Он знал, что, как только за ним закрылась дверь, Марджори дала волю слезам. У Карлинга было хоть то оправдание, что он пил. Прости им, ибо не ведают, что творят. Но сам он был всегда трезв. Он знал, что сейчас Марджори плачет.
«Я должен вернуться», – сказал он себе. Но вместо этого он ускорил шаги, он почти побежал вперед. Это было бегство от своей совести и в то же время неудержимое стремление навстречу желанию.
«Я должен вернуться, я должен вернуться».
Он торопливо шел дальше, ненавидя ее за то, что причинял ей боль.
Когда он проходил мимо табачной лавки, человек, стоявший у витрины, неожиданно сделал шаг назад. Уолтер со всего размаха налетел на него.
– Простите, – машинально сказал он и, не оглядываясь, пошел дальше.
– Чего толкаетесь? – услышал он позади себя злобный окрик. – Надо смотреть, куда идешь. С цепи сорвался, что ли?
Двое уличных мальчишек поддержали его яростным улюлюканьем.
– А тоже, в цилиндре! – продолжал обиженный с презрительной ненавистью к джентльмену в полном параде.
Следовало бы обернуться и дать сдачи этому типу. Его отец уничтожил бы его одним словом. Но Уолтер умел только спасаться бегством. Он побаивался таких столкновений и предпочитал не связываться с «низами». Ругань потерялась в отдалении.
Какая гадость! Его передернуло. Мысли вернулись к Марджори.
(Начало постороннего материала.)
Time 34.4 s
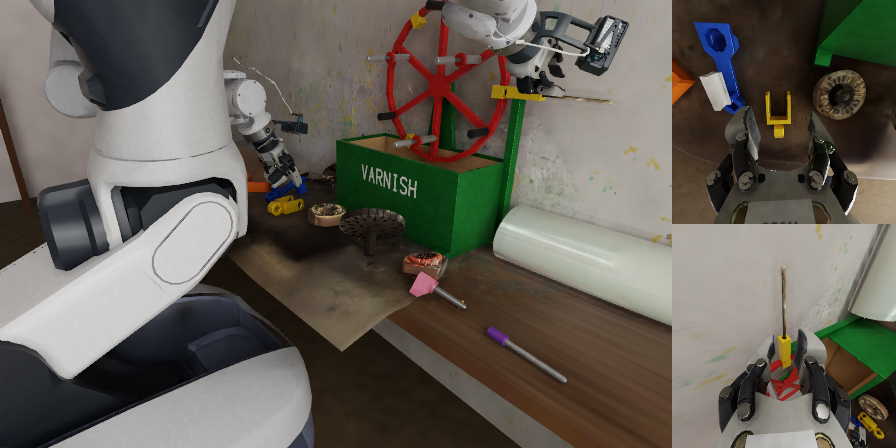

«Почему она не может вести себя разумно? – говорил он себе. – Просто разумно. Если бы у нее было хоть какое-нибудь дело, что-нибудь такое, что занимало бы ее!»
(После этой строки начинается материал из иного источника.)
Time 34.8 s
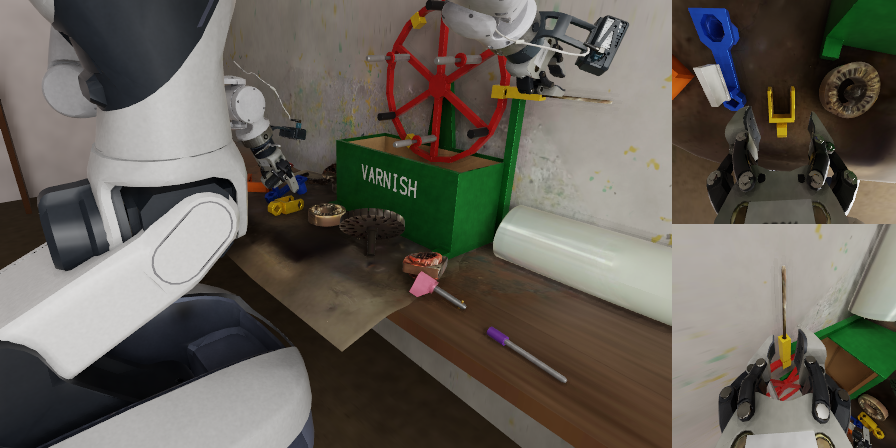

Все несчастье Марджори в том, что у нее слишком много свободного времени. Ей не о чем думать, кроме как о нем. Но ведь в этом виноват он сам: он сам отнял у нее все занятия и лишил ее возможности думать о чем бы то ни было, кроме него. Когда он познакомился с ней, она состояла членом артели художественного труда – одной из чрезвычайно приличных любительских художественных мастерских в Кенсингтоне. Абажуры и общество разрисовывавших абажуры молодых женщин и – самое главное – обожание, которым они окружали миссис Коль, председательницу артели, утешали Марджори в ее несчастном замужестве. Она создала свой собственный мирок, независимый от Карлинга, – женский мирок, чем-то похожий на пансион для девиц, где можно было болтать о платьях и магазинах, сплетничать, «обожать» миссис Коль, как школьницы обожают начальницу, и, кроме всего прочего, воображать, будто делаешь нужное дело и содействуешь процветанию Искусства.